= Diala Makki =

Diala Makki (born September 17, 1981) is a media personality, TV host, and journalist.

==Early life and education==
Makki was born on September 17, 1981, in Tehran, Iran and was raised in Beirut. She began modeling at 16. Makki studied media at the Lebanese American University, where she earned a Bachelor of Arts in Communication Arts with a focus on Radio, TV, and Film. While studying her master's degree in International Affairs, she worked as a presenter for Future Television.

==Career==
As a presenter at Future Television, Makki was involved in the launch of the youth channel Zen TV, where she hosted a weekly fashion show.
In 2004, she joined Dubai TV, where she and her team launched Studio 24, a weekly entertainment show. During her time there, she covered major film festivals, including Cannes, Venice, and Berlin film festivals.

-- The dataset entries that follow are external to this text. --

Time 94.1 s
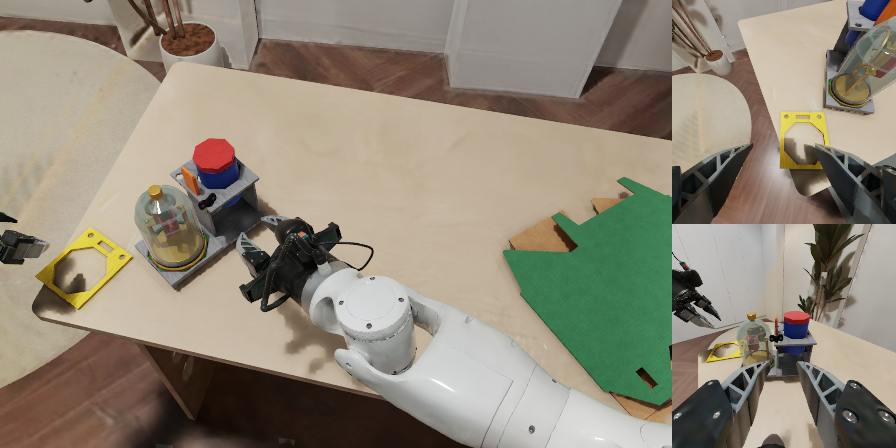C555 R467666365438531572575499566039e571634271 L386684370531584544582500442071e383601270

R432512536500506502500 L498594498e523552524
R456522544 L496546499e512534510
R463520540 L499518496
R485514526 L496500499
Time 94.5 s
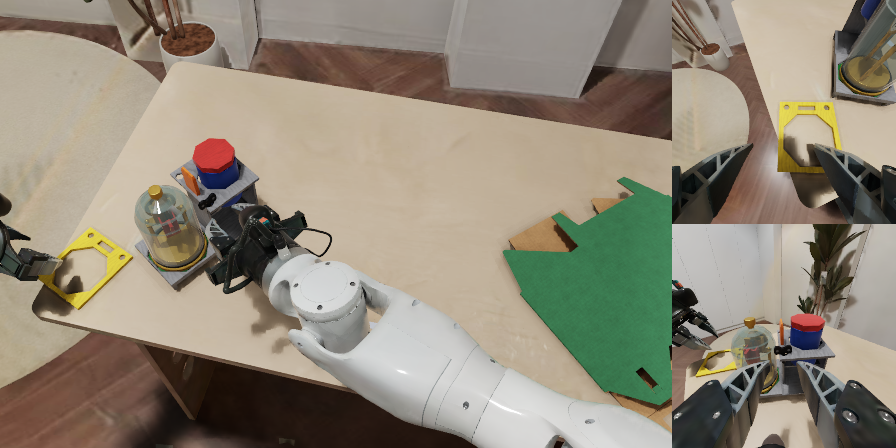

From 2009 to 2011, Makki hosted two seasons of Najm Al Khaleej, the Gulf version of American Idol, and also hosted Taratata, the biggest Arabic music talk show. She later appeared in two films directed by Ali F. Mostafa: La Tahkom Ala Mowdao Min Khelal Al Sora in 2013 and Rise in 2014.

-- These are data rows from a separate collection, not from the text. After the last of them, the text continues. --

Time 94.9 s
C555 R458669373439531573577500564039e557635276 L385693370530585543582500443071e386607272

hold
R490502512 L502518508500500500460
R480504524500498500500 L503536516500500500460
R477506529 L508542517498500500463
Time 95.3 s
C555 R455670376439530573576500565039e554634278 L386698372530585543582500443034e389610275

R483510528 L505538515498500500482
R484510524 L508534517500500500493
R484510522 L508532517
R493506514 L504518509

In 2015 and 2016, Makki was featured in Arabian Business magazine's list of the 100 Most Powerful Arabs Under 40.

Currently, Makki hosts Mashaheer, a prime time fashion documentary lifestyle show on Dubai TV.

==Philanthropy==
Makki launched a campaign against domestic violence through her social media platforms, actively following up on cases to provide support and connect them with regional NGOs in their respective countries. She also collaborated with Marie Claire Arabia to raise funds from luxury shoe sales, with the proceeds going directly to local NGOs in Dubai. She also attended the CSW62 organized by the UN Women at the United Nations Headquarters in New York, where she participated in a campaign to raise awareness about violence against women.